Altmaterial und Nervennahrung

Bergedorfer Zeitung, 24. Juni 1916

Bergedorfer Zeitung, 24. Juni 1916

Nur für sich betrachtet wäre dies einfach eine Sammelaktion gewesen, aber es lohnt sich doch ein genauerer Blick und die Einordnung in den Zusammenhang der vorhergehenden Berichterstattung der Bergedorfer Zeitung.

Nach diesem Bericht hatte die kürzlich (nämlich vom 30. Mai bis zum 2. Juni)  von den Schülern (und Schülerinnen?) der Stadtschulen durchgeführte Aktion einen „sehr reichhaltigen“ Ertrag gebracht: Altgummi, Papier aller Art, Korken, Konservenbüchsen waren zugunsten der Kasse der Bergedorfer Kriegsfürsorge gesammelt worden – aber man hatte wohl auf mehr gehofft, sonst wäre die Aktion nicht bis zum 1. Juli verlängert worden.
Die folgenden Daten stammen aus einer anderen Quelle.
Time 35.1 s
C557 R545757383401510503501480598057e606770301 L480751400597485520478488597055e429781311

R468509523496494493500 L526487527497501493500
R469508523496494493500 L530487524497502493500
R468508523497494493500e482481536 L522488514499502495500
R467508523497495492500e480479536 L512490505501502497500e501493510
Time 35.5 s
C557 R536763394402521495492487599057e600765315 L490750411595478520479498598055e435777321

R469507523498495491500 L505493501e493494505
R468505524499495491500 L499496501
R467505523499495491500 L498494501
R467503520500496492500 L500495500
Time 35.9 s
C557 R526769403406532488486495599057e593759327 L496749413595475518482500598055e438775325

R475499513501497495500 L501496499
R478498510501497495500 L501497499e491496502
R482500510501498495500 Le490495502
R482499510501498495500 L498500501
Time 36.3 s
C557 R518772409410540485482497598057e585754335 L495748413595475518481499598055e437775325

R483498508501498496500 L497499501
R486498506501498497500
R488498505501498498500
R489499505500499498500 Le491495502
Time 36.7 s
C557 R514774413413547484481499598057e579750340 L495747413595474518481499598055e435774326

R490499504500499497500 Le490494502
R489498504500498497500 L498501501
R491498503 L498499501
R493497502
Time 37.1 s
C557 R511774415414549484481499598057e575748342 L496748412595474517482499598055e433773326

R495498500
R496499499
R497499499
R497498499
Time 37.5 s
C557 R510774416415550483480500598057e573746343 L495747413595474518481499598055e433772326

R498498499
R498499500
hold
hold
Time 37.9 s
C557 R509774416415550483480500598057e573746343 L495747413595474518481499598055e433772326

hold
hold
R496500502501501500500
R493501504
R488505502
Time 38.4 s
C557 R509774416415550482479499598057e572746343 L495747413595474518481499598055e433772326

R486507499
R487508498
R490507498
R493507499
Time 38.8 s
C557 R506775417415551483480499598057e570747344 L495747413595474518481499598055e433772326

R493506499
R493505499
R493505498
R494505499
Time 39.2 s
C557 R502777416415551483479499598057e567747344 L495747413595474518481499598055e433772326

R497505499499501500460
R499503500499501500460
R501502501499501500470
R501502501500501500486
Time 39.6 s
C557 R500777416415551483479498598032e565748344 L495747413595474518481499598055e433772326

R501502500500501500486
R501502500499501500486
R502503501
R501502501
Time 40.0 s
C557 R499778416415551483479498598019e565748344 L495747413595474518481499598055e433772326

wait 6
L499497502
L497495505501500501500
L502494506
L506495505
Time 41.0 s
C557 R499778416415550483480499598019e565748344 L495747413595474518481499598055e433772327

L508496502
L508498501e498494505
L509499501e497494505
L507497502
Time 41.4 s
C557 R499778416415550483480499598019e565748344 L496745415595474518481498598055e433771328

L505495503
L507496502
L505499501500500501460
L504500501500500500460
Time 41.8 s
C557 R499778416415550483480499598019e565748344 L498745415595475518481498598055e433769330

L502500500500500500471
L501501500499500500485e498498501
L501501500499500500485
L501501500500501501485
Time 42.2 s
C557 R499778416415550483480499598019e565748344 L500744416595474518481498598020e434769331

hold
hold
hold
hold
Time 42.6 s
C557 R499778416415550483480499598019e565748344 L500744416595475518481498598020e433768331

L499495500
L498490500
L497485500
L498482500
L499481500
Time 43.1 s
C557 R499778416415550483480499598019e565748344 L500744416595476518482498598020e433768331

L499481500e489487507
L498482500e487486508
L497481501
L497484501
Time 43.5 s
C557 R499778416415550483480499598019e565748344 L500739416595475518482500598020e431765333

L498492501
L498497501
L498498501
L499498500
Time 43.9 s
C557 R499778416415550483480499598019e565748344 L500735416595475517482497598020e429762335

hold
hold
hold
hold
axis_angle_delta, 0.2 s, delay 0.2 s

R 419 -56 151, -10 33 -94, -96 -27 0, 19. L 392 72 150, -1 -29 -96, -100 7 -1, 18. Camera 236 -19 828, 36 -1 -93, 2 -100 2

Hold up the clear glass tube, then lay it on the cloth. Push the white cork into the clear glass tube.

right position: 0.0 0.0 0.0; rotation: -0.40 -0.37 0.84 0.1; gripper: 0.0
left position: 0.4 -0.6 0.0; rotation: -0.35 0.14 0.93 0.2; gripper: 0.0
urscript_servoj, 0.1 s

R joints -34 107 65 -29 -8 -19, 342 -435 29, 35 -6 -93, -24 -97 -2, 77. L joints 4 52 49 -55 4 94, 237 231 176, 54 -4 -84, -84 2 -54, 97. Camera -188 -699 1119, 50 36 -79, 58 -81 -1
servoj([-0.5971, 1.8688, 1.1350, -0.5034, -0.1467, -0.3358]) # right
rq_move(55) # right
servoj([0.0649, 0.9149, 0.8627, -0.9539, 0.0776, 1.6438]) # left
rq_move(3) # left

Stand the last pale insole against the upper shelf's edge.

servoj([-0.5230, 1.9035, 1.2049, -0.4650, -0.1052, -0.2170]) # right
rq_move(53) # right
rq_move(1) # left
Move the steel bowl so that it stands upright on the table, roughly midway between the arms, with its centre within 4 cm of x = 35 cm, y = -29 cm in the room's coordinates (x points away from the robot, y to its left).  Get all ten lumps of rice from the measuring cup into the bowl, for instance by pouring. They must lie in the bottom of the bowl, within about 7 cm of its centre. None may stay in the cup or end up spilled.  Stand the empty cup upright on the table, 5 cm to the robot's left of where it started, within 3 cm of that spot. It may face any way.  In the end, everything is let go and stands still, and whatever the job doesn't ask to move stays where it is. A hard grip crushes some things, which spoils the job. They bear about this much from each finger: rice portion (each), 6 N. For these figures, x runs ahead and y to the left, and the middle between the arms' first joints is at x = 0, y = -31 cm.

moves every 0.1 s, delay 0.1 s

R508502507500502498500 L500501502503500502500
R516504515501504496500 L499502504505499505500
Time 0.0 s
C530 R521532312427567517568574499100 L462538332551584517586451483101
Bergedorfer Zeitung, 29. Mai 1916

Bergedorfer Zeitung, 29. Mai 1916

Den ersten Aufruf zu dieser Sammlung (am 29. Mai 1916) hatte die Zeitung – im Gegensatz zu der sonst üblichen emphatischen Werbe-Begleitung – nur schmucklos-distanziert vermeldet, denn der Journalist wollte vor allem eine Bergedorfer Beteiligung an der Reichsbücherwoche erreichen; die Altmaterialsammlung packte er (bewusst) abwertend in die Kategorie „alle möglichen anderen Sammlungen“. Die Bücher dagegen sollten den Soldaten „eine ausgleichende geistige Ablenkung“ liefern, denn einerseits ließ das Warten in den Schützengräben angeblich die Nerven erschlaffen, andererseits war der Artilleriebeschuss auf die Stellungen „nervenzerpeitschend“.

Für ihn war es selbstverständlich, dass jeder Haushalt geeignete Bücher hatte, aber wenn das nicht der Fall war, konnte „man das eine oder andere käuflich erstehen“, notfalls in einer billigen Ausgabe – ob die Empfängerinnen und Empfänger von Kriegsfürsorge, die „Kriegerfrauen“, die ja nur ein Minimum an Hilfe erhielten, nun in die nächste Buchhandlung rannten, um Lektüre für Soldaten zu kaufen? Oder hofften sie eher auf den Erfolg der Altwarensammlung, um weiter für ihre Kinder und sich selbst Mittagessen zu erhalten?

Unter den gesammelten bzw. gekauften Büchern für die Soldaten befanden sich vermutlich Büchlein wie Stuhrmanns Sammlung von Bismarck-Zitaten Und Bismarck sprach … – Eherne Worte für eherne Zeit von 1915 und die hier abgebildete 1914/15 vom Deutschen Philadelphia-Verein herausgegebene religiöse Schrift „Deine Augen sahen mich“.